James Michel, chairman of the Board of Trustees for Outreach to Haiti, said Haiti is in a “dire situation right now,” and Outreach must try to keep the health clinic open for families in need of medical care.

He praised the staff and said they send detailed updates daily to him and to Wallace. Michel said he is less concerned about the potential for damage to the Outreach to Haiti facilities, because the diocese has been operating in the neighborhood since 1986 and is a well-known, well respected entity.

“The community is very protective of us,” Michel said. But he added the reconstruction of the diocese’s facility destroyed in the 2010 earthquake has slowed, because supplies cannot get through.

The Haitian Health Foundation, based in Norwich, operates health clinic, nutrition and assistance programs in Jeremie, Haiti — on the northern shore of the peninsula that juts out in the southwest area of the country. Executive Director E. Marilyn Lowney, said the foundation sent a large container of donated supplies to Haiti Oct. 19, and the clinic remains open.

“We’re one of the few charities still operating in the area,” Lowney said.

Lowney said foundation officials do not discuss politics. Like the diocese’s Outreach to Haiti, Lowney said it’s critical to remain open to provide health and nutritional services to clients. She touted the success of the foundation’s Center of Hope, a program for severely malnourished children that provides gastric tube feeding. The center has not had a child in two years, Lowney said, signaling the success of extensive nutrition education and food programs to families.
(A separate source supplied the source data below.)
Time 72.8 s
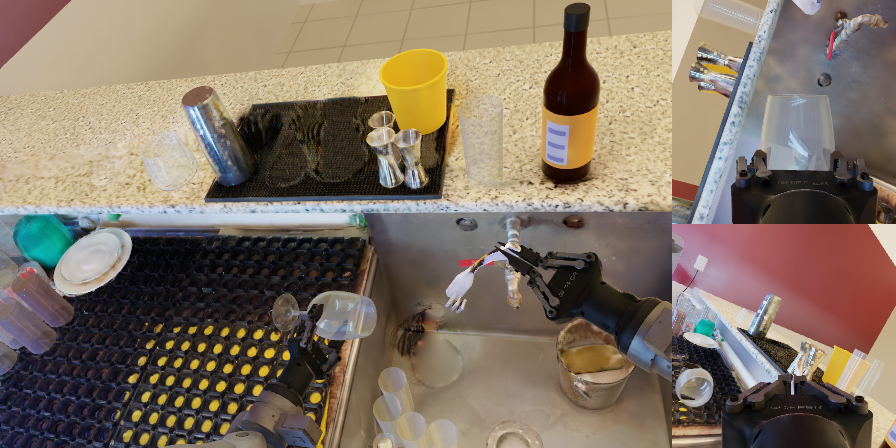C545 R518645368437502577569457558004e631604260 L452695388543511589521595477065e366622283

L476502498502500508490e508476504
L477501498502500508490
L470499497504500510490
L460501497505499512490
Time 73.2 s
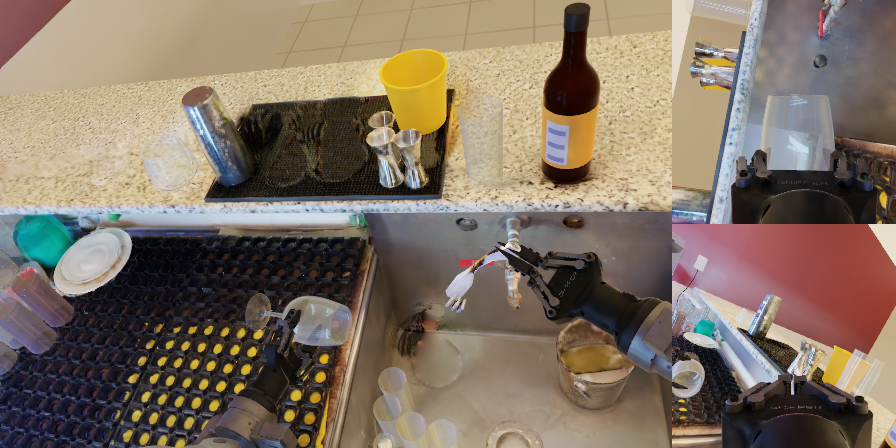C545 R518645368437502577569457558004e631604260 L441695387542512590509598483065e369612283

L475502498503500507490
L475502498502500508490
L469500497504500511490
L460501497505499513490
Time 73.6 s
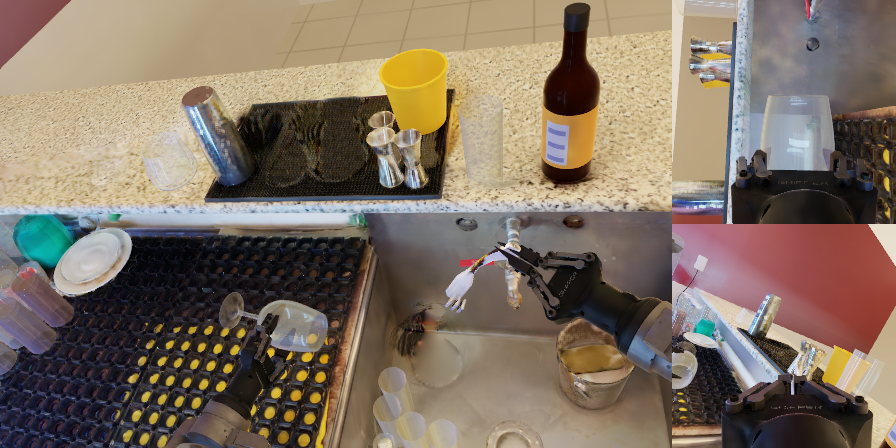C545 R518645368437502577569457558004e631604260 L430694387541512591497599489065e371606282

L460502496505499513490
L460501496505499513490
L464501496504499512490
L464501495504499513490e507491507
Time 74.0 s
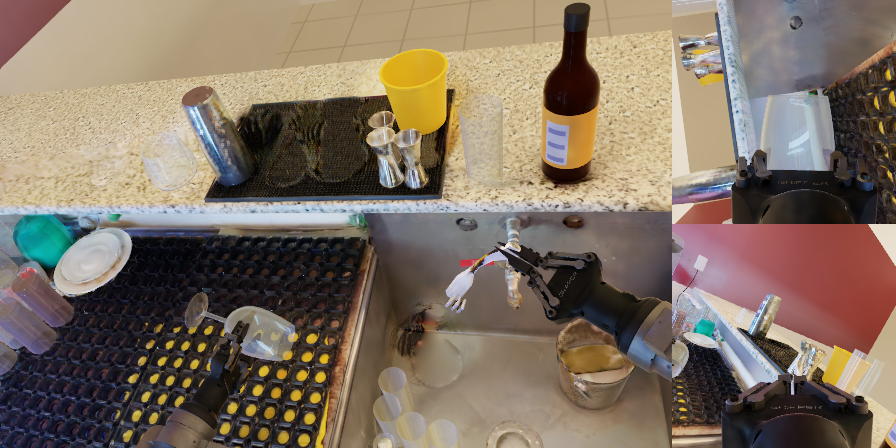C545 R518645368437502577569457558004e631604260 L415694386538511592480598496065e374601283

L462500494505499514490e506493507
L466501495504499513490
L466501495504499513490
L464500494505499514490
But she fears a possible slippage if supplies are cut off.

“Every time a child becomes that malnourished, they lose IQ points and become physically challenged,” Lowney said.
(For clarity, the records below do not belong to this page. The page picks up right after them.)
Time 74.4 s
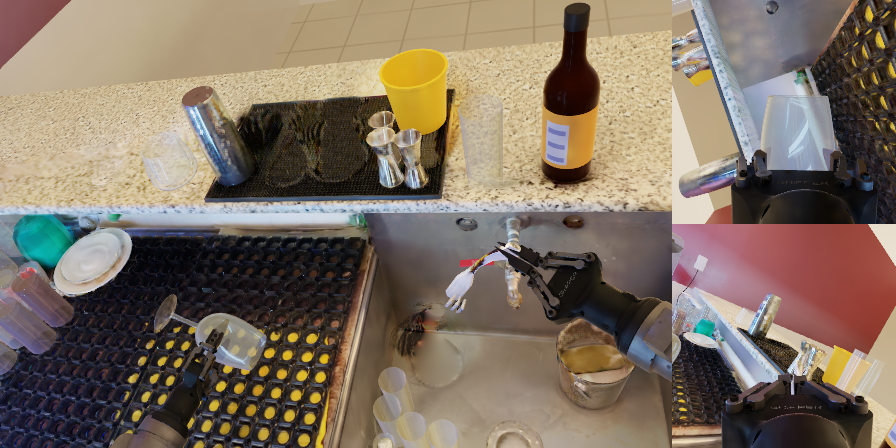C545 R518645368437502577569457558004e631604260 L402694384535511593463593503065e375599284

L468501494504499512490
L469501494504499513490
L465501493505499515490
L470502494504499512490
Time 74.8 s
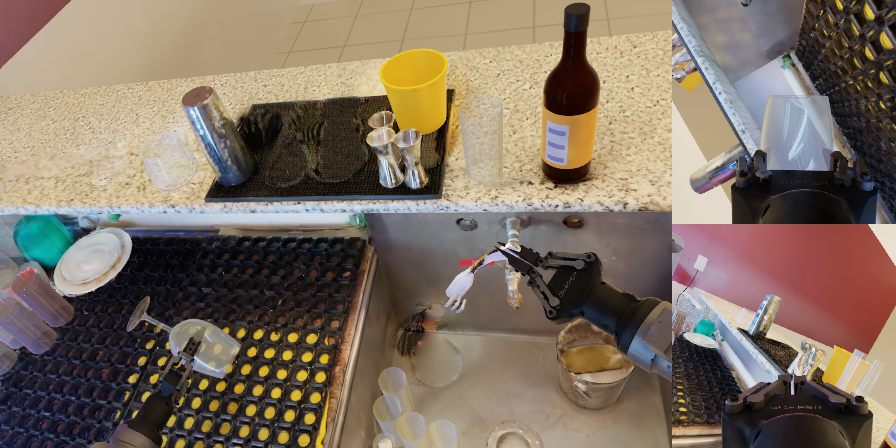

Enoch Petit Homme, English language intervention specialist at Norwich Free Academy and moderator of the NFA student Haitian Club, said he is in constant contact with family in Haiti, as are NFA’s many Haitian students. NFA students are trying to follow the news on TV or social media, Petit Homme said.

“Most of my students have family there who are either directly or indirectly effected by what’s going on there,” Petit Homme said. “It’s our job here in the school to remind the kids there’s not much we can do right now, except focus on your school work and check in with your families to make sure they are safe.”
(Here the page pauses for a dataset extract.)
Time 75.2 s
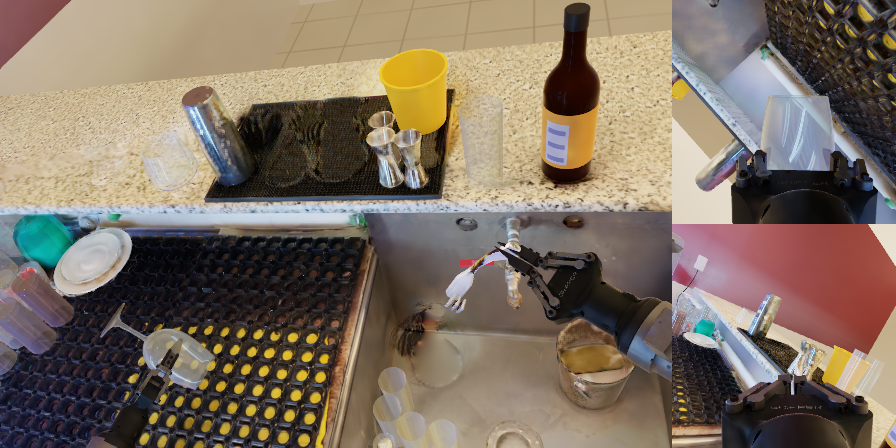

By his estimate, Haiti is evenly divided, with about a third of the population pushing for Moïse to resign, a third wanting him to stay and another third “either way.” Petit Homme has family in all camps and said when family members talk, they try to avoid politics. He has family in areas affected by the violence and others in areas that are mostly peaceful.

“The country is crippled right now,” said Petit Homme, who lost several dozen family members in the 2010 earthquake. “Those who have a job cannot get to work, and students can’t get to school.”

NFA students with family in Haiti are frustrated that their family's homeland can’t seem to rise above turmoil, whether political or natural disasters, Petit Homme said. There are signs of hope, as the younger generation in Haiti has become more educated. Most are high school graduates and those who can afford it, attend college. Some are taking advantage of scholarships to study medicine in Cuba. But when they return to Haiti to practice medicine, they find hospital infrastructure and supplies lacking, he said.

“It’s frustrating as well,” he said of the political unrest. “Elected people in Haiti, some of them are good people. However, what are they doing to help the masses, the people who elected you? They’re very good at making promises, but when it comes to keeping promises, it’s very difficult. That’s what’s happening with this president. He promised they would have electricity 24/7, using solar and wind, however, we have not seen much of that work being done, and it’s been two years.”